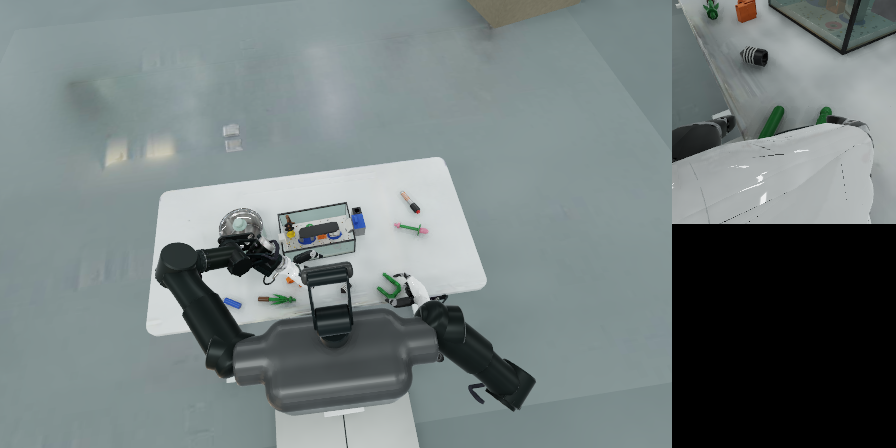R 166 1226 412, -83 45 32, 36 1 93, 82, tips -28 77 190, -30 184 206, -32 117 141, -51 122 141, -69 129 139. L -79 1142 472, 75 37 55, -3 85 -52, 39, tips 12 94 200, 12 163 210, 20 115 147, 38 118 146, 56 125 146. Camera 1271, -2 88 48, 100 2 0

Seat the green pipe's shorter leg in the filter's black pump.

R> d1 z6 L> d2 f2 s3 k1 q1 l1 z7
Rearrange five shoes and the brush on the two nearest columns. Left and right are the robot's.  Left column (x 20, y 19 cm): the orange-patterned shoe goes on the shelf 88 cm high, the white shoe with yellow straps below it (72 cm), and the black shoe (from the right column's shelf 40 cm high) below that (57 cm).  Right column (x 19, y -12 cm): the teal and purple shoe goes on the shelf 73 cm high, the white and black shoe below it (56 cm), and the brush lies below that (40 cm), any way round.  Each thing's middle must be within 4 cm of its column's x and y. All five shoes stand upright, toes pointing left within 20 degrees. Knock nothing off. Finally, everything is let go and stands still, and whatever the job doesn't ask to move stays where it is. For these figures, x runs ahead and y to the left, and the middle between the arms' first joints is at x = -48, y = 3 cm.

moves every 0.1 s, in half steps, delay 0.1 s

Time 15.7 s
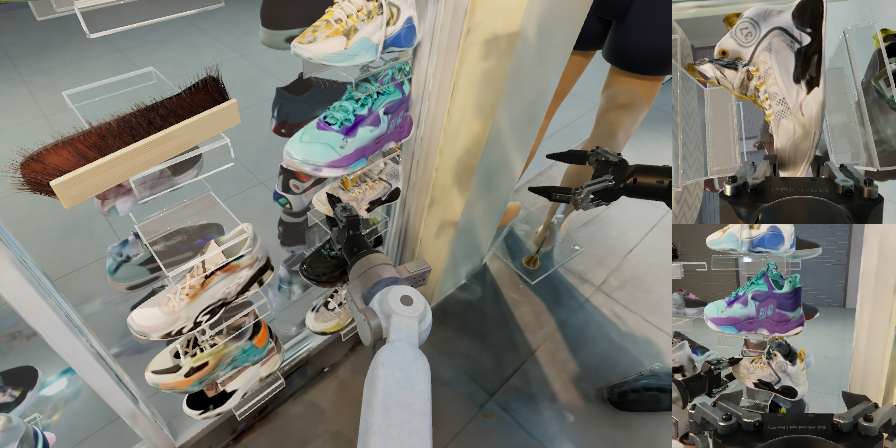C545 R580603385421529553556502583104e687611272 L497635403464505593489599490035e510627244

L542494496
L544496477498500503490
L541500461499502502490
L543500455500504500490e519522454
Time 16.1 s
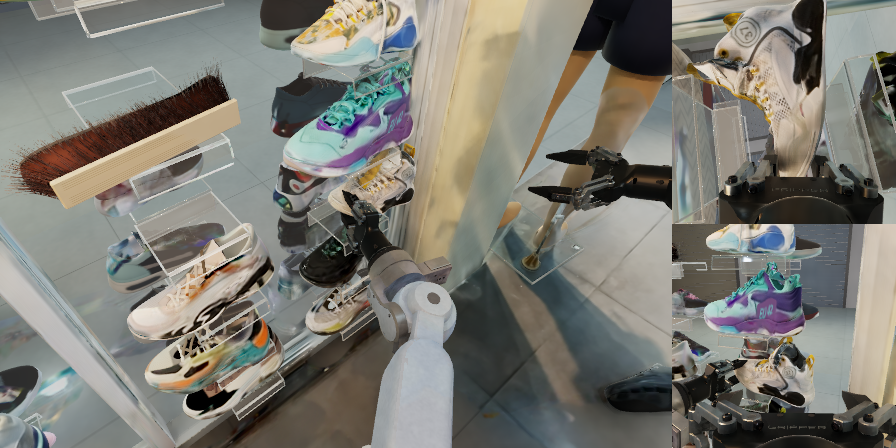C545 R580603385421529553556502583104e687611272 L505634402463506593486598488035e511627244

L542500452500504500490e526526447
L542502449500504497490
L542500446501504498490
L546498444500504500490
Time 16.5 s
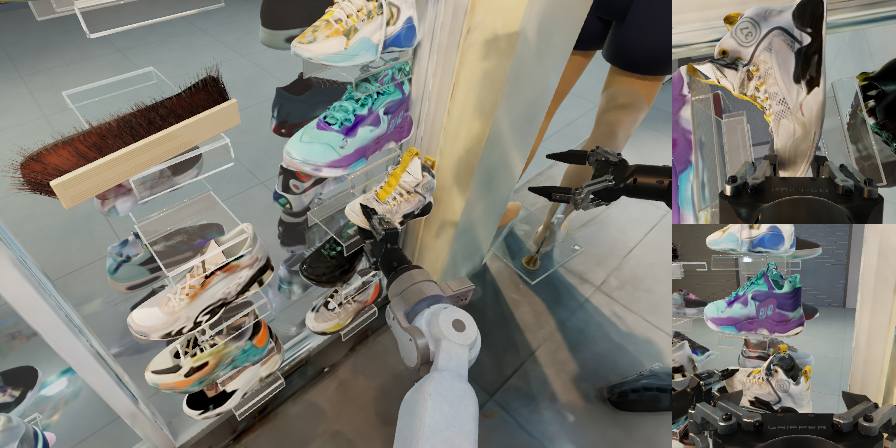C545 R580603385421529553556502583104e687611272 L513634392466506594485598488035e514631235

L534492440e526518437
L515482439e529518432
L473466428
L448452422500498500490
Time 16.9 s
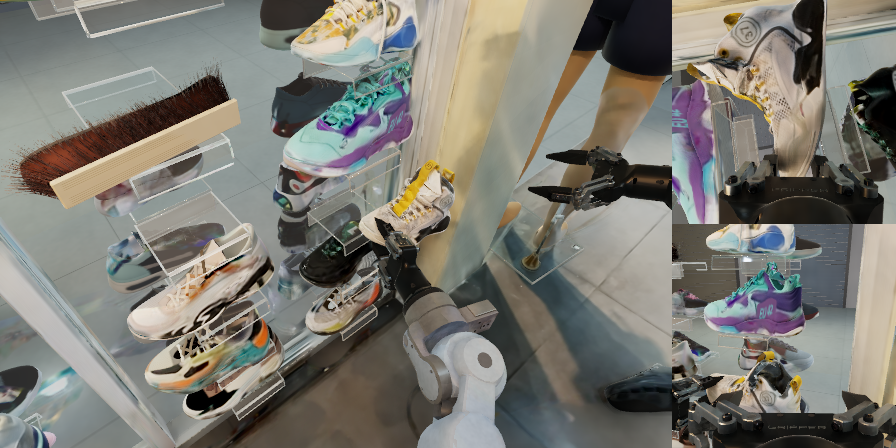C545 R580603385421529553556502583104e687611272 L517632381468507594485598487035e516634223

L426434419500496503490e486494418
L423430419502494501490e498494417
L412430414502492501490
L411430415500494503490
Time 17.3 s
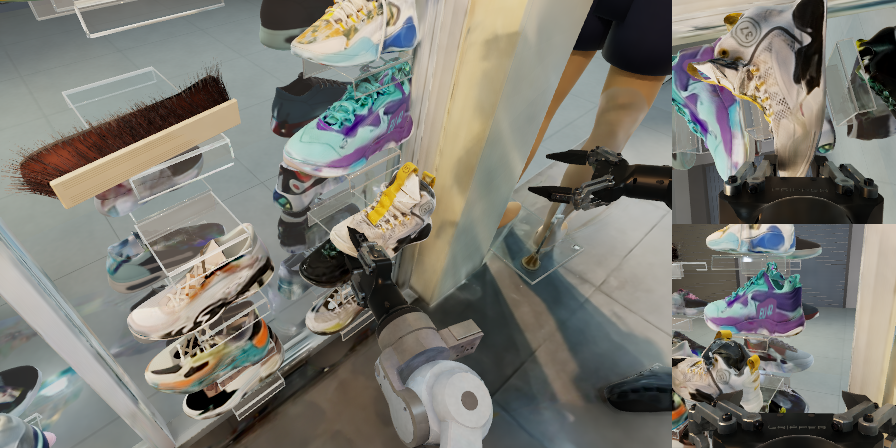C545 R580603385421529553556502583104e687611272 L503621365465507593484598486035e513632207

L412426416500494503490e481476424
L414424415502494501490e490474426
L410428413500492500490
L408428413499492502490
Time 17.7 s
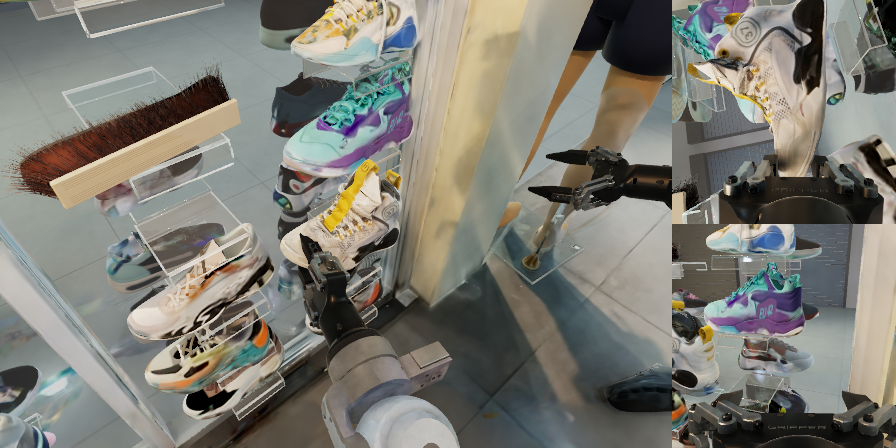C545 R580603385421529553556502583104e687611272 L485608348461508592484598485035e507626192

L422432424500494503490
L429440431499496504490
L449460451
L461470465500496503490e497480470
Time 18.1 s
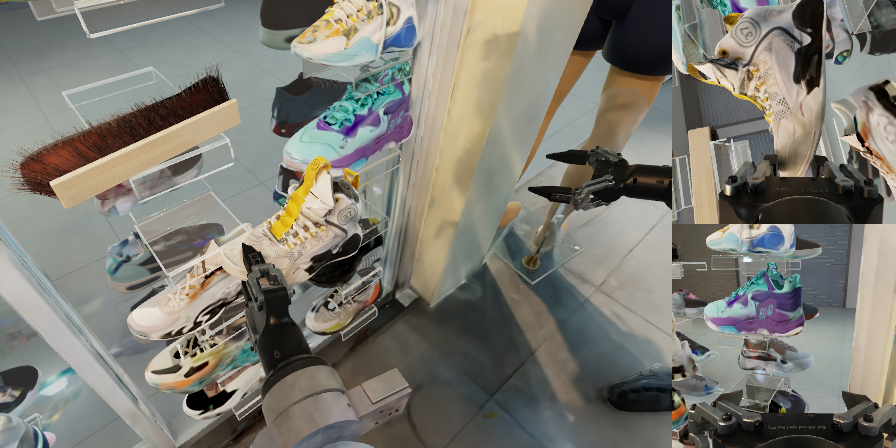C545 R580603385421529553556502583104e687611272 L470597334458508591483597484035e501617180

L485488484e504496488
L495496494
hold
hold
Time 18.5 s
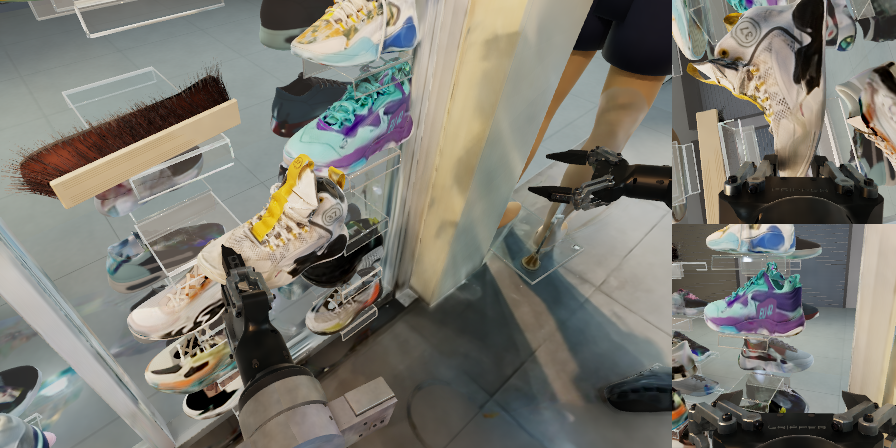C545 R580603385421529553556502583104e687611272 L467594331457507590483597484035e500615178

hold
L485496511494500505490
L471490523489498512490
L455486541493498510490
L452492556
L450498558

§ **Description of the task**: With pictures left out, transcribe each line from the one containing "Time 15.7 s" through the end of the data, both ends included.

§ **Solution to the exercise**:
Time 15.7 s
C545 R580603385421529553556502583104e687611272 L497635403464505593489599490035e510627244

L542494496
L544496477498500503490
L541500461499502502490
L543500455500504500490e519522454
Time 16.1 s
C545 R580603385421529553556502583104e687611272 L505634402463506593486598488035e511627244

L542500452500504500490e526526447
L542502449500504497490
L542500446501504498490
L546498444500504500490
Time 16.5 s
C545 R580603385421529553556502583104e687611272 L513634392466506594485598488035e514631235

L534492440e526518437
L515482439e529518432
L473466428
L448452422500498500490
Time 16.9 s
C545 R580603385421529553556502583104e687611272 L517632381468507594485598487035e516634223

L426434419500496503490e486494418
L423430419502494501490e498494417
L412430414502492501490
L411430415500494503490
Time 17.3 s
C545 R580603385421529553556502583104e687611272 L503621365465507593484598486035e513632207

L412426416500494503490e481476424
L414424415502494501490e490474426
L410428413500492500490
L408428413499492502490
Time 17.7 s
C545 R580603385421529553556502583104e687611272 L485608348461508592484598485035e507626192

L422432424500494503490
L429440431499496504490
L449460451
L461470465500496503490e497480470
Time 18.1 s
C545 R580603385421529553556502583104e687611272 L470597334458508591483597484035e501617180

L485488484e504496488
L495496494
hold
hold
Time 18.5 s
C545 R580603385421529553556502583104e687611272 L467594331457507590483597484035e500615178

hold
L485496511494500505490
L471490523489498512490
L455486541493498510490
L452492556
L450498558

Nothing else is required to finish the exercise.